А она не поленилась, снова встала и снова прикрыла. Зачем? Ведь сама же дверь...

Уже поздно. Зеваю.


Воскресное утро. Долго — неясное, ватное состояние между сном и явью. Слышу, как в ее комнате гудят резко отодвигаемые стулья, стукает палка с мокрой тряпкой.

Одеваюсь, выхожу. Пол размазан. Стол переставлен, стулья. Ну и что?

Подогреваю макароны, чай. Собираю на стол. Сижу, жду. Но она вдруг быстро проходит мимо: именно в эту минуту ей вдруг понадобилось что-то в ванной, слышно, как она там из таза в ведро переливает воду — мутную, мыльную, слегка шипящую.

Наконец появляется, уже усталая, злая, садится, отдуваясь, тыльной стороной ладони поднимает со лба мокрые волосы.

— Ты где?

— Да так. Кой-чего простирнула.

— Мам! — не выдерживаю я, — ну чего простирывать? Все ведь можно в прачечную...

В ответ она гордо, горько усмехается, машет мокрой, красной рукой — мол, какая там прачечная, или — знаем мы эти прачечные...

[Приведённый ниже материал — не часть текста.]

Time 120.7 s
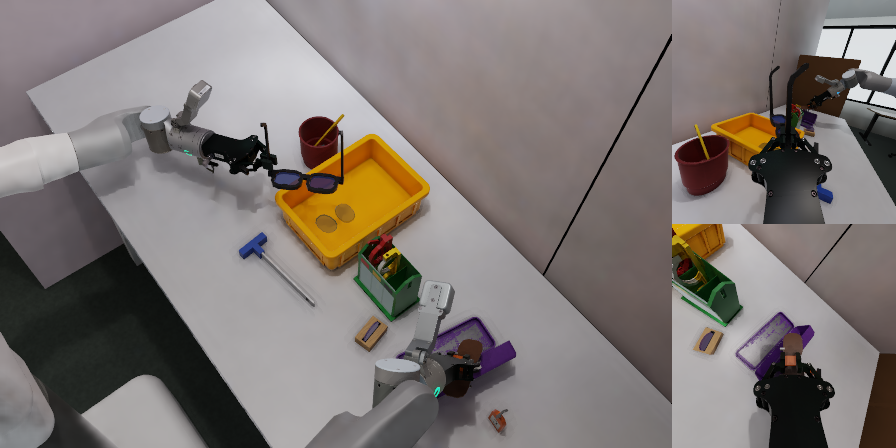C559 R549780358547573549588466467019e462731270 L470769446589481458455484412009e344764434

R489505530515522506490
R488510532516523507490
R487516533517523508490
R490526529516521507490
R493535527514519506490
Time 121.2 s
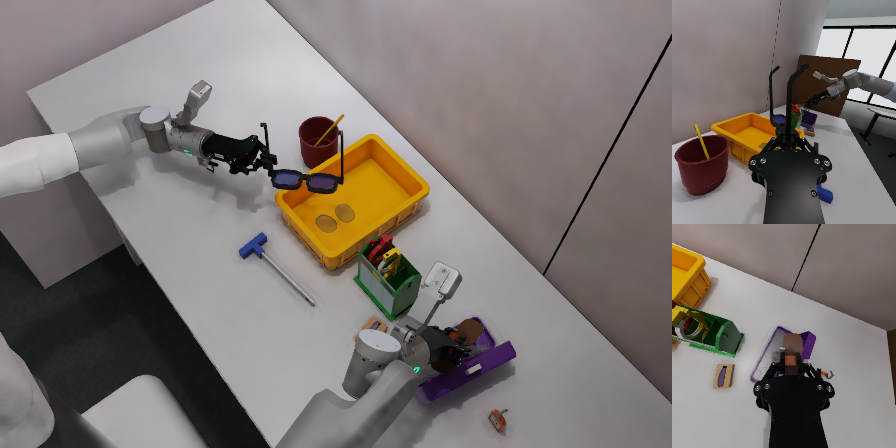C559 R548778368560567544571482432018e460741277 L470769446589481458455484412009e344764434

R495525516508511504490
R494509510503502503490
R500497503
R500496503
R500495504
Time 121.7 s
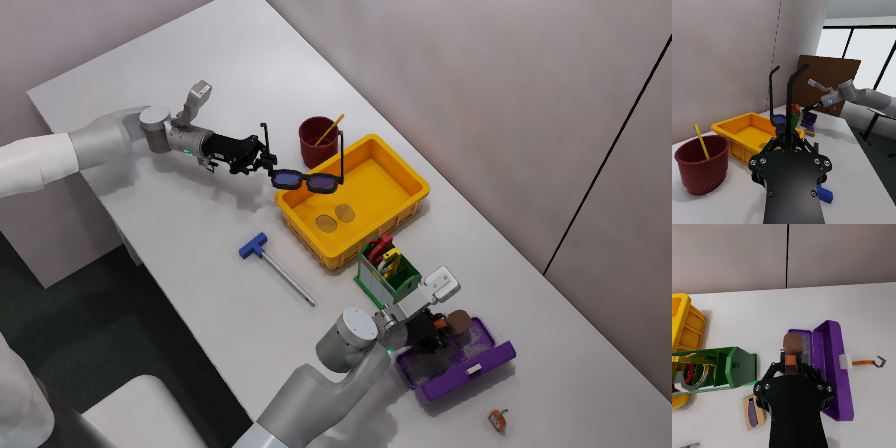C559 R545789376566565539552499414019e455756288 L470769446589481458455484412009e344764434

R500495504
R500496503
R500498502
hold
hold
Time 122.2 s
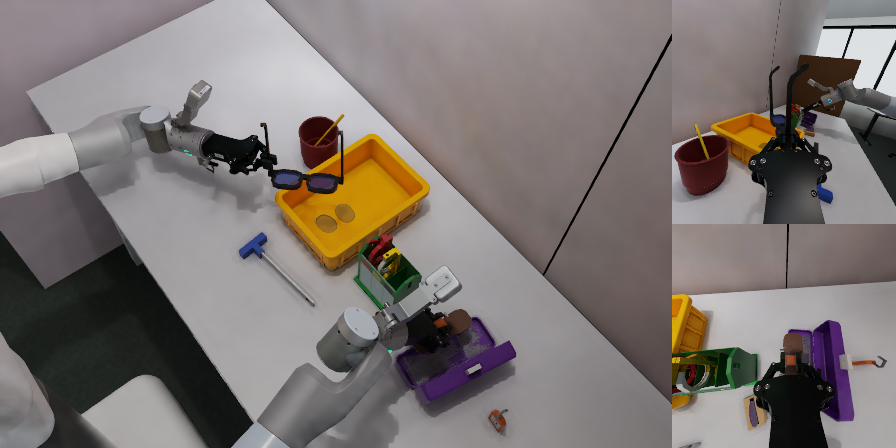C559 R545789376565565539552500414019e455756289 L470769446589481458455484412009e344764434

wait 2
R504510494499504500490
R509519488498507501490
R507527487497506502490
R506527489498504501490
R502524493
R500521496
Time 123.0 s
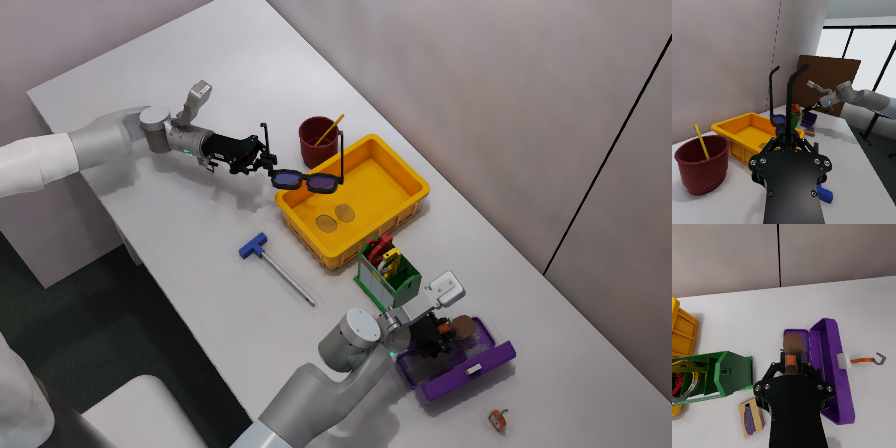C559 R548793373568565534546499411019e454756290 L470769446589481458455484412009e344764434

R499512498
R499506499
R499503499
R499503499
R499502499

После завтрака расходимся по комнатам. Тихо. Интересно, что сейчас-то она делает?

Вхожу. Та-ак. На столе свалены какие-то выцветшие платья, толстые матерчатые чулки.

— Ой! Не цапай! У меня тут порядок.

«Да, — думаю я, — если это порядок...»

— Мам, — говорю я, сделав усилие, — может, погуляем? Тут новый фильм...

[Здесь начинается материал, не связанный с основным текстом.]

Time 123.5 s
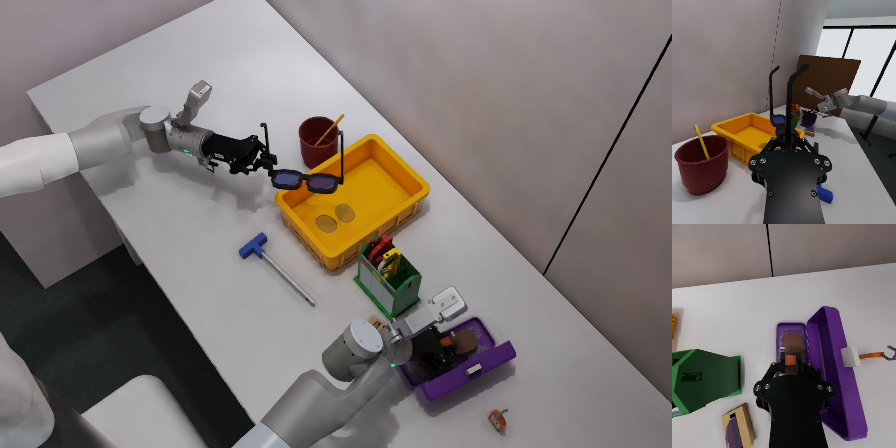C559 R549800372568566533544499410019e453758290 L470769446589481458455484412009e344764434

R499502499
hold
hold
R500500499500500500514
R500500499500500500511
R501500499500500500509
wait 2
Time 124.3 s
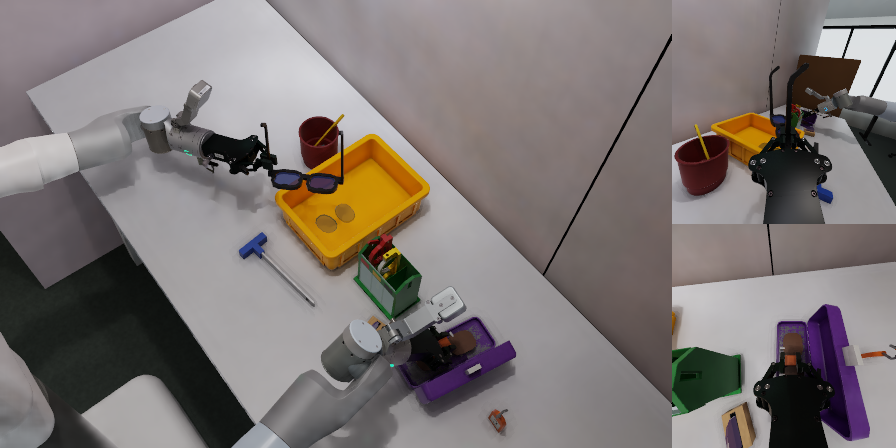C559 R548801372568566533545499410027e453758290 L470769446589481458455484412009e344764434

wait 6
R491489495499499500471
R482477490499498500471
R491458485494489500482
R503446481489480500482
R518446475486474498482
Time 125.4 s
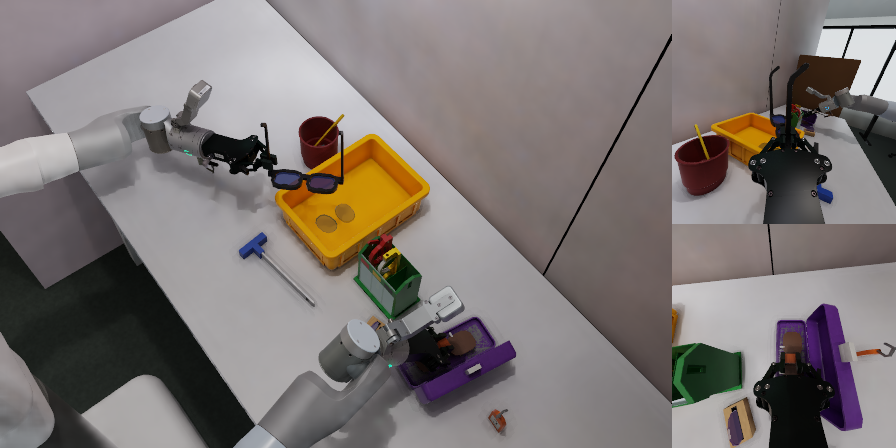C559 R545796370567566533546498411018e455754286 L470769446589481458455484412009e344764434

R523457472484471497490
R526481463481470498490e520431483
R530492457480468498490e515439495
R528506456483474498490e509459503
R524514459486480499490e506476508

— Да нет. Спасибо. Много дел скопилось. Погуляй уж один.

Я ушел к себе в комнату, сел. И вдруг засмеялся. Я вспомнил, как примерно месяц назад мы с друзьями бежали наискосок через сухое, широкое, асфальтовое Садовое кольцо, ноги гудели от усталости, портфель вытягивал руку, в уголках глаз была пыль, брюки поизмялись.

— Хватит, — говорил Шура, — надо отдохнуть, устроить день починки одежды: всем собраться, в большой комнате, сесть, кто на стульях, кто на полу, и все шить, штопать... Склонив голову, все откусывают кончик нитки. И хором поют, медленную песню. С большими паузами. Пауза, потом общий вздох и — следующая строка... Качается огонек коптилки...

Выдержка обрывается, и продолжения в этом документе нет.